BR102021024494A2 - DEVELOPMENT OF DUPLEX-QPCR FOR SIMULTANEOUS DETECTION OF XANTHOMONAS ALBILINEANS AND LEIFSONIA XYLI SUBSP. XYLI THAT ATTACK IN SUGARCANE - Google Patents

Abstract

The present invention combines the functions of simultaneously or separately detecting the presence of the bacteria Xanthomonas albilineans and/or Leifsonia xyli subsp. xyli, and an endogenous control through real-time PCR (qPCR) using the TaqMan® system (Xa-Lxx-qPCR). The product generated in this invention are two pairs of oligonucleotides for qPCR and two specific probes for a single region of the DNA of two different species of bacteria that cause the diseases known as leaf scald and stump rickets, respectively, in the culture of sugarcane. sugar. For internal control of the reaction, a pair of oligonucleotides and a specific probe were designed to ring the Rubisco enzyme, which is abundantly present in any type of plant material. Thus, detection occurs through oligonucleotides and specific probes, which were specially designed for real-time PCR multiplexing, with the intention that there is no overlapping or competition between the targets. The use of the products of this invention in the diagnostic laboratory will provide more sensitive and highly specific diagnoses, improving the efficiency of existing techniques and with the advantage of reducing the cost of the PCR reaction in real time, since the detection will take place for two targets at the same time, making the use of qPCR more routinely feasible for large-scale detection.

Description

DEVELOPMENT OF DUPLEX-QPCR FOR SIMULTANEOUS DETECTION OF XANTHOMONAS ALBILINEANS AND LEIFSONIA XYLI SUBSP. XYLI THAT ATTACK IN SUGARCANE field of invention

[001] The invention is a product for use in the DNA detection technique in molecular biology, real-time PCR (qPCR). The target DNAs in question are from two different bacteria that cause diseases in sugarcane plants: Xanthomonas albilineans and Leifsonia xyli subsp. xyli. The product generated in this invention are two pairs of oligonucleotides for detection of bacteria via qPCR, in addition to a third pair of endogenous control of the qPCR reaction. Each pair of oligonucleotides is unique and specific to a unique region in the DNA of each of the targets. Therefore, the field of the invention falls within the field of Phytopathology (plant diseases) for routine use in laboratories for the analysis of plant diseases in agriculture.

Fundamentals of the invention

[002] Methods for the detection of Xanthomonas albilineans and Leifsonia xyli subsp. xyli already described are based on antibody and antigen detection assays (immunofluorescence assay, enzyme immunoabsorption assay and Western blotting), isolation in culture medium and molecular assays based on Polymerase Chain Reaction (PCR).

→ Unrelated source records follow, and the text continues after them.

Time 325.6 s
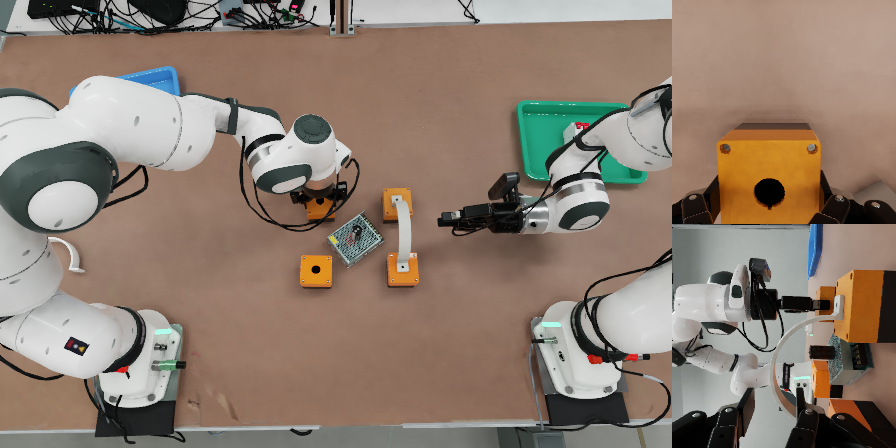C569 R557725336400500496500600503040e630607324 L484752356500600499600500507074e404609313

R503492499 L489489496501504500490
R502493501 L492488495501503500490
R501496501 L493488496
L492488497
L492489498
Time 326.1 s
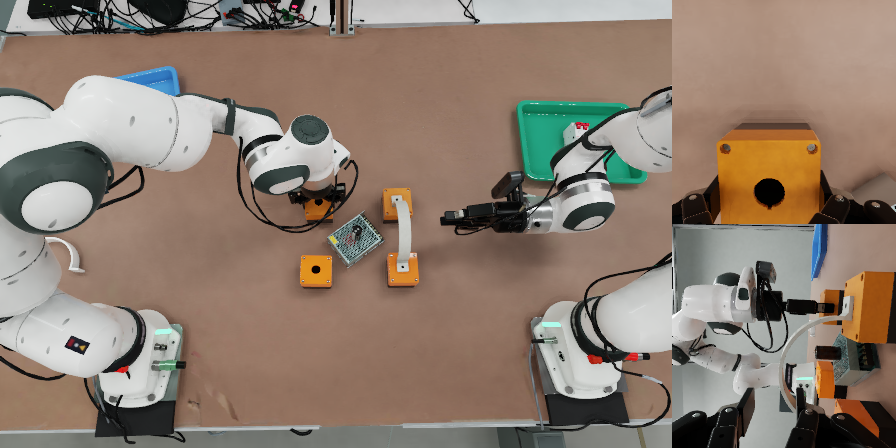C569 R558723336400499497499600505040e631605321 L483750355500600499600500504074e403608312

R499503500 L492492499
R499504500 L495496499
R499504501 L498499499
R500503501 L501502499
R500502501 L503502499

The real-time PCR assays already described are presented only for one or the other bacteria, never for the two together in multiplexing. Assays involving antibodies have a low sensitivity that results in many false negative results. Isolation in culture medium has the disadvantage of being a time-consuming method and not applicable to the bacterium Leifsonia xyli subsp. xyli because it is a fastidious bacterium (it needs extremely nutrient-rich and expensive media).

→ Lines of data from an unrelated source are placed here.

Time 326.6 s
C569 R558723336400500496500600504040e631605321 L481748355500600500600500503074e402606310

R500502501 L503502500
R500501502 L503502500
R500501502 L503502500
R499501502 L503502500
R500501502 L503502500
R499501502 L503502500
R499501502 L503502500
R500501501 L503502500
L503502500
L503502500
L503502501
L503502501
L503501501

[003] Conventional PCR assays are sensitive and specific for the detection of X. albilineans and Leifsonia xyli subsp. xyli in samples collected in the field only when the plant is showing symptoms or a high concentration of bacteria in plant tissues. Thus, one of the main preventive measures is not to introduce contaminated seedlings into new cultivation plots. A diagnosis sensitive to small concentrations of these bacteria in asymptomatic plants would then be able to promote this prevention, avoiding losses due to the need to adopt eradication measures and expenses with early renovation of the sugarcane field.

[004] Furthermore, conventional PCR assays can be time-consuming and labor-intensive, particularly when testing separately for detection of each bacterial species. Our assay uses Real Time Polymerase Chain Reaction (qPCR) for simultaneous detection of the two bacterial species, called Lxx-Xa-duplexqPCR. Combining multiplex capabilities with qPCR provides a high-throughput method for detecting both bacteria in a single-assay format. The invention develops and validates the unique technique for detecting two bacterial diseases simultaneously (Lxx-Xa-duplex-qPCR) which is fast and accurate for detection of X. albilineans and L. xyli subsp. xyli in sugarcane leaves.

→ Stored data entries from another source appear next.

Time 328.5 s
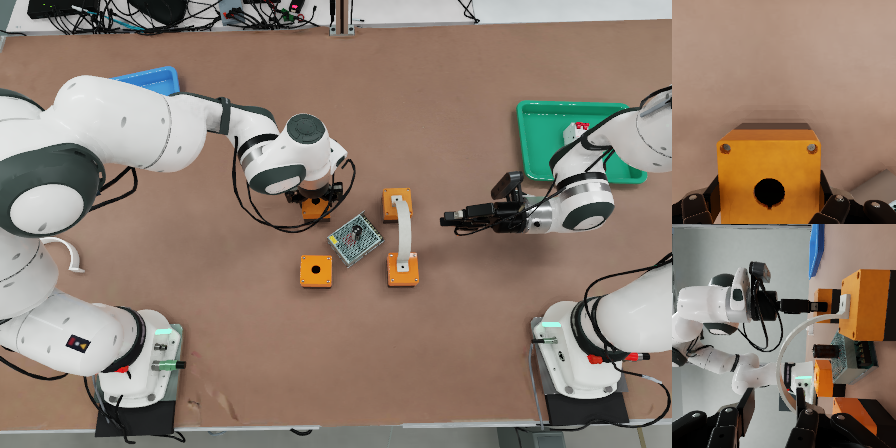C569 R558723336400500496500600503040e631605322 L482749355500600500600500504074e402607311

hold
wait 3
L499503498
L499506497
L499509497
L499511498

Description of the invention

[005] The present invention describes a fast and high specificity diagnostic solution for detection of Xanthomonas albilineans and Leifsonia xyli subsp. xyli, in addition to an endogenous control (rubisco) of the PCR reaction in real time, to diagnose the diseases Leaf scald and/or Stump rickets, respectively, in sugarcane plants.

[006] The qPCR technology is an ultrasensitive gene detection technology, in which we use its base to develop (Lxx-Xa-duplex-qPCR) a functional technology for multiple detection of two bacterial diseases and an endogenous target from total DNA of sugar cane. For this, oligonucleotides and probes were designed to allow the simultaneous detection of X. albilineans and L. xyli subsp. xyli and the endogenous control (Rubisco) inside the Taqman® system for the emission of fluorescent signals in qPCR, so that there is no site competition between the targets. The primers were chosen based on the genes coding for the albicidin toxin in X. albilineans and between the rRNA16S and rRNA23S regions of Leifsonia xyli subsp. xyli.

[007] Specific oligonucleotides for amplification of genetic material. The oligonucleotides developed have unique sequences from the genome of each species as a product target for amplification. Table 1 below presents the target phytopathogens with their respective specific oligonucleotides. It is worth mentioning that the identification of each pathogen can be done using probes that emit fluorescent signals at different wavelengths for each of the targets, as specified in Table 1.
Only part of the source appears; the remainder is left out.